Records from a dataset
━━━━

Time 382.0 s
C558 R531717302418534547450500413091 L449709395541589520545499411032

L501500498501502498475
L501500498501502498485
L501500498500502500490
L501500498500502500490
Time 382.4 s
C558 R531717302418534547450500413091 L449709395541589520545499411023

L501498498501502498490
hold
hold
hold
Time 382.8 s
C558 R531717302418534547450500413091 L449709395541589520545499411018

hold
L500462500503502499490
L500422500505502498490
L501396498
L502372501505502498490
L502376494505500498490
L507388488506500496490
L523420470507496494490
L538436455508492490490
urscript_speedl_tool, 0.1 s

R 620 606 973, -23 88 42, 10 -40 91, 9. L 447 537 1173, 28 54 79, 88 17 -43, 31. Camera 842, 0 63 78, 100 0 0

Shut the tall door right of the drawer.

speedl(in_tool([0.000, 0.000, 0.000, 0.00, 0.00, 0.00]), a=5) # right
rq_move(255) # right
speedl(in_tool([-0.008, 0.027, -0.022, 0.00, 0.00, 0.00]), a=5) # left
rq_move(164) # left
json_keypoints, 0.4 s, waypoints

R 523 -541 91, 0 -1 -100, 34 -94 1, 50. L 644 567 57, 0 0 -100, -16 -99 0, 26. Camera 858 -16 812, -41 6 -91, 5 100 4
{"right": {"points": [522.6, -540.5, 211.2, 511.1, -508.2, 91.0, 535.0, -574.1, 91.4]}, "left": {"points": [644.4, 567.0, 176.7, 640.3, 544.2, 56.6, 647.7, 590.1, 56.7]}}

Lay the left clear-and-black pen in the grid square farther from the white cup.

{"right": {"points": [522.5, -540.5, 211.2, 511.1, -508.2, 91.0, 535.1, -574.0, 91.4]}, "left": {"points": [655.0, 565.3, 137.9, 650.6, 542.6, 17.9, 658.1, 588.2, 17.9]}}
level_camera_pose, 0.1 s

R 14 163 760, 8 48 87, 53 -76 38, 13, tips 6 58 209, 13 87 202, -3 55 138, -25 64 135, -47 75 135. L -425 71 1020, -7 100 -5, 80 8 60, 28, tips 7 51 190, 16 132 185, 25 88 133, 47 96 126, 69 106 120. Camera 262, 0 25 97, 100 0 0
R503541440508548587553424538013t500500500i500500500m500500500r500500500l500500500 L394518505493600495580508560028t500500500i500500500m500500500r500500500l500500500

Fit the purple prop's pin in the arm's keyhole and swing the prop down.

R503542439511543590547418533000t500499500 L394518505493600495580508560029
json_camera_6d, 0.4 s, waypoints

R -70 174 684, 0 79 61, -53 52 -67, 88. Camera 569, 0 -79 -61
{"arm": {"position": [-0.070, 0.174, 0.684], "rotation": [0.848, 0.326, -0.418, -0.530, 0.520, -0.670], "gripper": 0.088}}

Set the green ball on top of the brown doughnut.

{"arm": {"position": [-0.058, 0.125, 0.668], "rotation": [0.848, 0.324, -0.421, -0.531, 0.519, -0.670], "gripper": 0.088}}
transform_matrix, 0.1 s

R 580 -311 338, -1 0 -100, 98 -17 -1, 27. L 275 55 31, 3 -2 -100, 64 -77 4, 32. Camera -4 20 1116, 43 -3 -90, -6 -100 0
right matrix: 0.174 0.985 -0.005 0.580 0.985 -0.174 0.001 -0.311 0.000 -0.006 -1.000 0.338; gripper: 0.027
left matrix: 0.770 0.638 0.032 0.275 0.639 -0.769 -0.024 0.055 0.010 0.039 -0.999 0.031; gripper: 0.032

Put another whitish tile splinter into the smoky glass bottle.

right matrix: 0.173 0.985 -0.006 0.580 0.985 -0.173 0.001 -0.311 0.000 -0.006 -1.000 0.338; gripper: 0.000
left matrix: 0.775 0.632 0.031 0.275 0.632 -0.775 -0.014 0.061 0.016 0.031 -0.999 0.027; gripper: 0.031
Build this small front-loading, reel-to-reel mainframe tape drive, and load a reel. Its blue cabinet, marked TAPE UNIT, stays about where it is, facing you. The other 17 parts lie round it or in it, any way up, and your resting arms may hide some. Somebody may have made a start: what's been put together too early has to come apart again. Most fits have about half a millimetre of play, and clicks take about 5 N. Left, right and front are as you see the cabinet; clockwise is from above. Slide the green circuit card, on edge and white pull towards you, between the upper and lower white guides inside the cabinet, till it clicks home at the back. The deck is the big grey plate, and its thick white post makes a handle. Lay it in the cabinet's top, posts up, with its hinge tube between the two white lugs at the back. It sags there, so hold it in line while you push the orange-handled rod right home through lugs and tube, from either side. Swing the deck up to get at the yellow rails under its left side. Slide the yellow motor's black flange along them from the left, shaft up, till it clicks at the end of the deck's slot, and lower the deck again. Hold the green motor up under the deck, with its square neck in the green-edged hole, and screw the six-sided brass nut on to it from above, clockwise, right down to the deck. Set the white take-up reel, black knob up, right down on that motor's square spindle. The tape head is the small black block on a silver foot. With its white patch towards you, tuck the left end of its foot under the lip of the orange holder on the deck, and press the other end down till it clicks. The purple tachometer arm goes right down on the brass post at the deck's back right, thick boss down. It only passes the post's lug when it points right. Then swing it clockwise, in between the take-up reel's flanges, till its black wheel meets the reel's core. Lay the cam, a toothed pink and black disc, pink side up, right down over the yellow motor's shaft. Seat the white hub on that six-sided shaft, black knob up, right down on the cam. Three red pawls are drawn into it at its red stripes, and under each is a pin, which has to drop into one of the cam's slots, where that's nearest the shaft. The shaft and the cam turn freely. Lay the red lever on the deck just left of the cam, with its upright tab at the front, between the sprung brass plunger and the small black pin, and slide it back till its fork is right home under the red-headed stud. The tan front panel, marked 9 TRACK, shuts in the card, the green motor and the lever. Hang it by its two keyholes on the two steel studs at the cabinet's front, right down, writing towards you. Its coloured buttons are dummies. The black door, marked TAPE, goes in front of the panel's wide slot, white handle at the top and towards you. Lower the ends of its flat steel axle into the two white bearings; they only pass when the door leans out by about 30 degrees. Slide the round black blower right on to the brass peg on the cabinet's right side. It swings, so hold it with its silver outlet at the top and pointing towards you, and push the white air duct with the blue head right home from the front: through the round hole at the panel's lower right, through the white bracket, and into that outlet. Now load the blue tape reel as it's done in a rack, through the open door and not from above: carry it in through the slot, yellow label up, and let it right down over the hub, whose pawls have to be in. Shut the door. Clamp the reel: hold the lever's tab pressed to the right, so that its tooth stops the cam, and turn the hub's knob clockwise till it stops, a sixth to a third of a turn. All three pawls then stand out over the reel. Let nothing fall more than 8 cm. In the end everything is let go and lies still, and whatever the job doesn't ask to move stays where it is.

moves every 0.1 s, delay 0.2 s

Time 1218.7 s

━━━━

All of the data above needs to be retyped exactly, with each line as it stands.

Time 382.0 s
C558 R531717302418534547450500413091 L449709395541589520545499411032

L501500498501502498475
L501500498501502498485
L501500498500502500490
L501500498500502500490
Time 382.4 s
C558 R531717302418534547450500413091 L449709395541589520545499411023

L501498498501502498490
hold
hold
hold
Time 382.8 s
C558 R531717302418534547450500413091 L449709395541589520545499411018

hold
L500462500503502499490
L500422500505502498490
L501396498
L502372501505502498490
L502376494505500498490
L507388488506500496490
L523420470507496494490
L538436455508492490490
urscript_speedl_tool, 0.1 s

R 620 606 973, -23 88 42, 10 -40 91, 9. L 447 537 1173, 28 54 79, 88 17 -43, 31. Camera 842, 0 63 78, 100 0 0

Shut the tall door right of the drawer.

speedl(in_tool([0.000, 0.000, 0.000, 0.00, 0.00, 0.00]), a=5) # right
rq_move(255) # right
speedl(in_tool([-0.008, 0.027, -0.022, 0.00, 0.00, 0.00]), a=5) # left
rq_move(164) # left
json_keypoints, 0.4 s, waypoints

R 523 -541 91, 0 -1 -100, 34 -94 1, 50. L 644 567 57, 0 0 -100, -16 -99 0, 26. Camera 858 -16 812, -41 6 -91, 5 100 4
{"right": {"points": [522.6, -540.5, 211.2, 511.1, -508.2, 91.0, 535.0, -574.1, 91.4]}, "left": {"points": [644.4, 567.0, 176.7, 640.3, 544.2, 56.6, 647.7, 590.1, 56.7]}}

Lay the left clear-and-black pen in the grid square farther from the white cup.

{"right": {"points": [522.5, -540.5, 211.2, 511.1, -508.2, 91.0, 535.1, -574.0, 91.4]}, "left": {"points": [655.0, 565.3, 137.9, 650.6, 542.6, 17.9, 658.1, 588.2, 17.9]}}
level_camera_pose, 0.1 s

R 14 163 760, 8 48 87, 53 -76 38, 13, tips 6 58 209, 13 87 202, -3 55 138, -25 64 135, -47 75 135. L -425 71 1020, -7 100 -5, 80 8 60, 28, tips 7 51 190, 16 132 185, 25 88 133, 47 96 126, 69 106 120. Camera 262, 0 25 97, 100 0 0
R503541440508548587553424538013t500500500i500500500m500500500r500500500l500500500 L394518505493600495580508560028t500500500i500500500m500500500r500500500l500500500

Fit the purple prop's pin in the arm's keyhole and swing the prop down.

R503542439511543590547418533000t500499500 L394518505493600495580508560029
json_camera_6d, 0.4 s, waypoints

R -70 174 684, 0 79 61, -53 52 -67, 88. Camera 569, 0 -79 -61
{"arm": {"position": [-0.070, 0.174, 0.684], "rotation": [0.848, 0.326, -0.418, -0.530, 0.520, -0.670], "gripper": 0.088}}

Set the green ball on top of the brown doughnut.

{"arm": {"position": [-0.058, 0.125, 0.668], "rotation": [0.848, 0.324, -0.421, -0.531, 0.519, -0.670], "gripper": 0.088}}
transform_matrix, 0.1 s

R 580 -311 338, -1 0 -100, 98 -17 -1, 27. L 275 55 31, 3 -2 -100, 64 -77 4, 32. Camera -4 20 1116, 43 -3 -90, -6 -100 0
right matrix: 0.174 0.985 -0.005 0.580 0.985 -0.174 0.001 -0.311 0.000 -0.006 -1.000 0.338; gripper: 0.027
left matrix: 0.770 0.638 0.032 0.275 0.639 -0.769 -0.024 0.055 0.010 0.039 -0.999 0.031; gripper: 0.032

Put another whitish tile splinter into the smoky glass bottle.

right matrix: 0.173 0.985 -0.006 0.580 0.985 -0.173 0.001 -0.311 0.000 -0.006 -1.000 0.338; gripper: 0.000
left matrix: 0.775 0.632 0.031 0.275 0.632 -0.775 -0.014 0.061 0.016 0.031 -0.999 0.027; gripper: 0.031
Build this small front-loading, reel-to-reel mainframe tape drive, and load a reel. Its blue cabinet, marked TAPE UNIT, stays about where it is, facing you. The other 17 parts lie round it or in it, any way up, and your resting arms may hide some. Somebody may have made a start: what's been put together too early has to come apart again. Most fits have about half a millimetre of play, and clicks take about 5 N. Left, right and front are as you see the cabinet; clockwise is from above. Slide the green circuit card, on edge and white pull towards you, between the upper and lower white guides inside the cabinet, till it clicks home at the back. The deck is the big grey plate, and its thick white post makes a handle. Lay it in the cabinet's top, posts up, with its hinge tube between the two white lugs at the back. It sags there, so hold it in line while you push the orange-handled rod right home through lugs and tube, from either side. Swing the deck up to get at the yellow rails under its left side. Slide the yellow motor's black flange along them from the left, shaft up, till it clicks at the end of the deck's slot, and lower the deck again. Hold the green motor up under the deck, with its square neck in the green-edged hole, and screw the six-sided brass nut on to it from above, clockwise, right down to the deck. Set the white take-up reel, black knob up, right down on that motor's square spindle. The tape head is the small black block on a silver foot. With its white patch towards you, tuck the left end of its foot under the lip of the orange holder on the deck, and press the other end down till it clicks. The purple tachometer arm goes right down on the brass post at the deck's back right, thick boss down. It only passes the post's lug when it points right. Then swing it clockwise, in between the take-up reel's flanges, till its black wheel meets the reel's core. Lay the cam, a toothed pink and black disc, pink side up, right down over the yellow motor's shaft. Seat the white hub on that six-sided shaft, black knob up, right down on the cam. Three red pawls are drawn into it at its red stripes, and under each is a pin, which has to drop into one of the cam's slots, where that's nearest the shaft. The shaft and the cam turn freely. Lay the red lever on the deck just left of the cam, with its upright tab at the front, between the sprung brass plunger and the small black pin, and slide it back till its fork is right home under the red-headed stud. The tan front panel, marked 9 TRACK, shuts in the card, the green motor and the lever. Hang it by its two keyholes on the two steel studs at the cabinet's front, right down, writing towards you. Its coloured buttons are dummies. The black door, marked TAPE, goes in front of the panel's wide slot, white handle at the top and towards you. Lower the ends of its flat steel axle into the two white bearings; they only pass when the door leans out by about 30 degrees. Slide the round black blower right on to the brass peg on the cabinet's right side. It swings, so hold it with its silver outlet at the top and pointing towards you, and push the white air duct with the blue head right home from the front: through the round hole at the panel's lower right, through the white bracket, and into that outlet. Now load the blue tape reel as it's done in a rack, through the open door and not from above: carry it in through the slot, yellow label up, and let it right down over the hub, whose pawls have to be in. Shut the door. Clamp the reel: hold the lever's tab pressed to the right, so that its tooth stops the cam, and turn the hub's knob clockwise till it stops, a sixth to a third of a turn. All three pawls then stand out over the reel. Let nothing fall more than 8 cm. In the end everything is let go and lies still, and whatever the job doesn't ask to move stays where it is.

moves every 0.1 s, delay 0.2 s

Time 1218.7 s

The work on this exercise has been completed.